Knapp 100 Jahre, nachdem Fürstenlaune Schloß und Stadt Karlsruhe inmitten des Hardtwaldes hatte entstehen lassen, wurde viele tausend Kilometer vom badischen Heimatland entfernt ein zweites Karlsruhe gegründet. – Zu Beginn des 19. Jahrhunderts hatten die napoleonischen Kriege und Erpressungen in der deutschen Südwestmark bei vielen Bauern und Handwerkern den Entschluß reifen lassen, all der Not und Bedrückung durch Auswanderung zu entrinnen und sich in fremdem Land eine neue Heimat zu suchen. Als damals der Zar Alexander I. im Jahre 1804 einen Ukas erließ, in dem er deutsche Kolonisten zur Urbarmachung und Besiedlung der südrussischen Schwarzmeerprovinzen, die der Fürst Potemkin 1791 der Gewalt der Türken entrissen hatte, aufforderte, fiel dieser Aufruf deshalb in ganz Südwestdeutschland, in Nordbaden, Nordelsaß und der Südpfalz auf fruchtbaren Boden.

Scharenweise strömten trotz allen landesherrlichen Verboten die gequälten und durch fortdauernde Kriege und Einquartierungslasten verarmten Bewohner dieser Landschaften zusammen, um diesem verlockenden Ruf nach dem fernen Südrußland Folge zu leisten. Zu Fuß und zu Wagen ging es im Jahre 1808 donauabwärts bis Lauingen, von dort zu Schiff an Wien vorüber weiter durch Galizien bis zur russischen Grenzstadt Radziwilow. Dort wurde ein Monat lang gerastet, und dann der Weitermarsch nach den seit ungefähr 5 Jahren bei Odessa bereits bestehenden Liebentaler deutschen Kolonien angetreten, wo die Auswanderer den Winter über bei ihren Landsleuten Unterkunft fanden.

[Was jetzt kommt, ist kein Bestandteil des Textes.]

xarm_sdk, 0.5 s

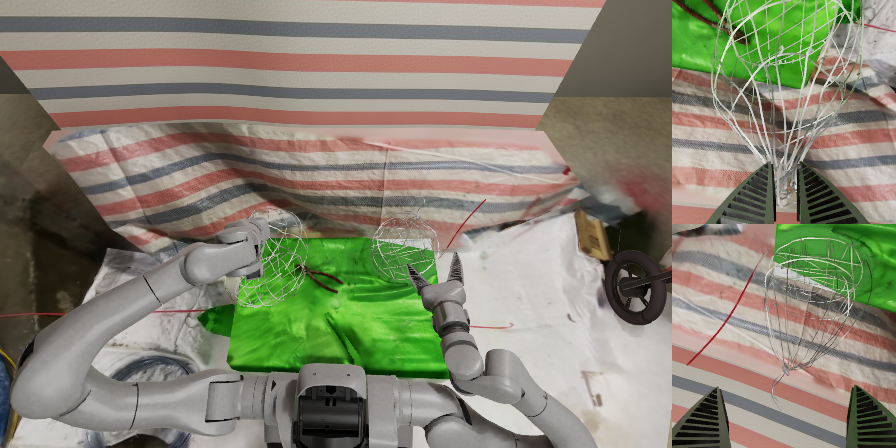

Den Kolonisten, die in Landwirtschaft und Handwerk erfahren sein mußten, – denn der Zar wollte von den Deutschen landwirtschaftliche Musterbetriebe als Vorbilder für seine Untertanen errichten lassen -, waren für sich und ihre „Nachkommen nicht geringe Versprechungen gemacht worden: Dauernde Befreiung vom Militär- und Zivildienst und von jeglicher Leibeigenschaft, Religionsfreiheit, Handel- und Gewerbefreiheit in ganz Rußland, Zollfreiheit bei der Einwanderung für Hausrat und Waren im Werte von 300 Rubeln. 10 Jahre Abgabenfreiheit und nach dieser Zeit Gleichstellung mit den russisch-kaiserlichen Untertanen“, Gewährung von Einrichtungszuschüssen, die vom 11. Kolonistenjahr an rückzahlbar waren, und vieles andere mehr. Jeder Ansiedler sollte 30-80 Deßjätinen (1 Deßjätine = 1.0925 Hektar) Land zur Bebauung erhalten, außerdem erhielt jeder Ansiedler von der russischen Grenze an in der ersten Zeit auf jeden Kopf seiner Familie ein Tagegeld von 10 Kopeken, dazu 100 Rubel zur Anschaffung von Zugvieh und Wagen und 35 Rubel zum Kauf einer Kuh, ferner in den meisten Fällen noch Hausgeräte.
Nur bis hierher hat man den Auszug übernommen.